Дворик чайханы был залит солнцем, лишь под навесом стояли столики. Поставив у арыка чемодан и положив на него пиджак, Александр присел на корточки, вымыл руки и ополоснул лицо холодной, текшей с далеких гор водой. Сидевшие за столиками обратили внимание, что этот русский незнакомый человек знает обычай. Во двор выскочил из пристройки, где стояли мангалы, шустрый паренек в замызганном белом фартуке, неся в обеих руках грозди шампуров с бараньими шашлыками. Поплыл дух сочно изжаренного мяса.
- Слушай, где начальник Каназов сидит? - остановил официанта Александр.
- Вон в углу под парусиной, - и побежал дальше.
За столиком, на который указал паренек, сидели двое: один маленький пожилой в халате, другой тучный помоложе в белой сорочке с закатанными рукавами. Тюнен сообразил, что скорее всего это и есть Жумекен. Перед ним стоял огромный фаянсовый чайник. Пили они из маленьких пиалушек. Он подошел.

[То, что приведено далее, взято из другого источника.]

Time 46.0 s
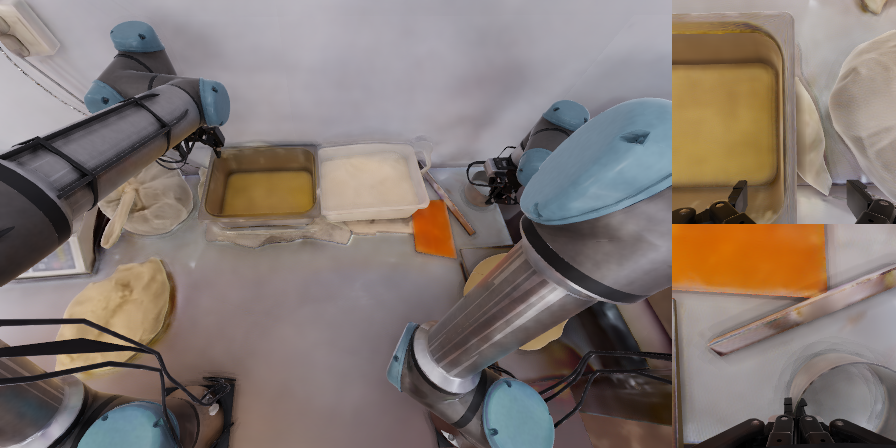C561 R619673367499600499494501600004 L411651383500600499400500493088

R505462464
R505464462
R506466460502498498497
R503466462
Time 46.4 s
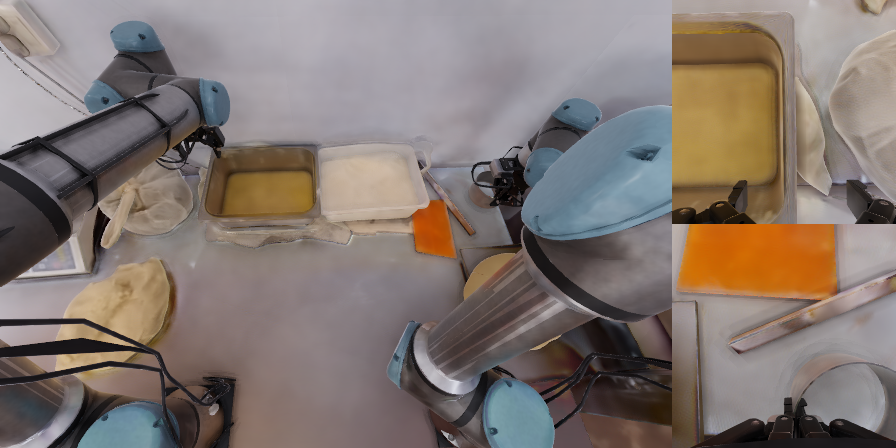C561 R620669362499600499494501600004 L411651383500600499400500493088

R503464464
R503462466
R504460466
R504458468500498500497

- Вы товарищ Каназов? Жумекен? - спросил Александр человека в белой сорочке, в лице которого не мог отыскать ни одной знакомой черты.

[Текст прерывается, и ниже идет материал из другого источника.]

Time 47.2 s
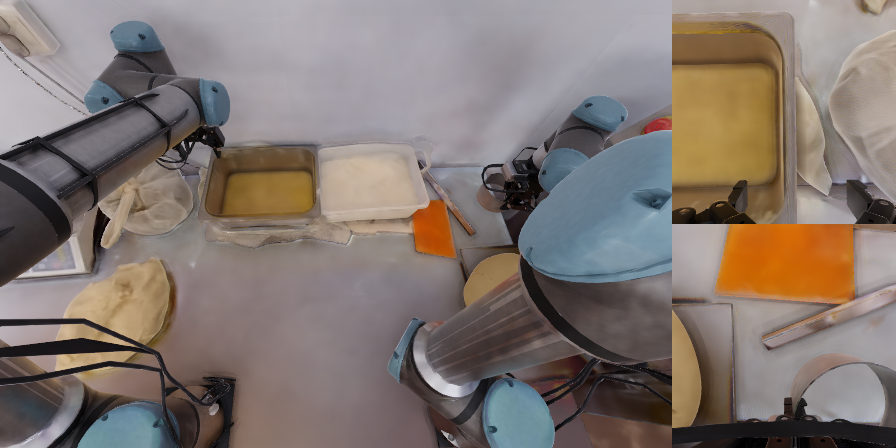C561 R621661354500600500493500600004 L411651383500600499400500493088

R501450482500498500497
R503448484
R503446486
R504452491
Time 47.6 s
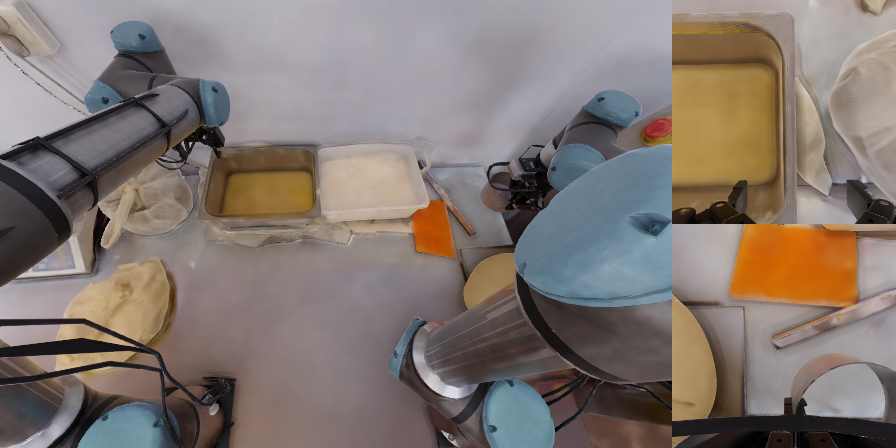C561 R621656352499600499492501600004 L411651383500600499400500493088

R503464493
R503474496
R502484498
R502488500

- Я, - коротко бросил Каназов, с трудом втиснул пухлую руку в карман, достал синий китайский носовой платок и вытер пот на крупном оплывшем лице. - Слушаю вас.
- Я Александр Тюнен. Дружок Бахтыжана. Помните?

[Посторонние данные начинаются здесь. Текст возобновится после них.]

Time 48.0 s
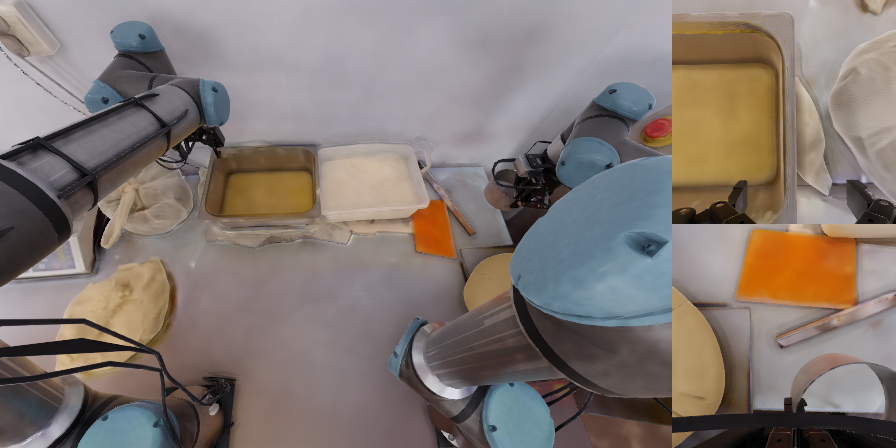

- Сашка Тюнен? - Жумекен узким сощуренным глазом, чуть склонив большую голову, поглядел на Тюнена. - Не узнал бы тебя. Ну да времени сколько пролетело. Садись. Чай? Шашлык? Свежие лепешки? А?
- Чай с удовольствием.
- Эй, Ануарчик! - крикнул он официанта. - Быстро еще один стул, пиалу и свежий чай! - Как поживаешь, Саша? - обратился он к Тюнену. - Отца тут бросил, а сам куда?
Тюнен в двух словах рассказал о себе и из вежливости спросил:
- А вы как, Жумекен?
- Все здесь, тружусь, общественным порядком занимаюсь, угрозыском. На весь куст: Энбекталды, Аманбаевск и Кар-Уюк.
- А Бахтыжан где?
- Этот подлец в большие начальники вышел, в Алма-Ате главком строительным руководит. Я тебе дам его адрес. В Алма-Ате бываешь?
- Иногда.
- Ну вот и повидаетесь... Ты, как понимаю, разыскал меня по какому-то делу? - кивнул Каназов на чемодан.
- По делу, Жумекен.
- Я слушаю. Ты его не стесняйся, это мой двоюродный брат, он в совхозе работает, вот приехал на два дня, - сказал Жумекен, указав на человека в халате.
- Вы моего отца знаете? - спросил Александр.
- А кто ж у нас не знает его?
- Я только что с самолета, - начал Тюнен, - прихожу домой, открываю калитку... - и дальше он поведал все, что его встревожило.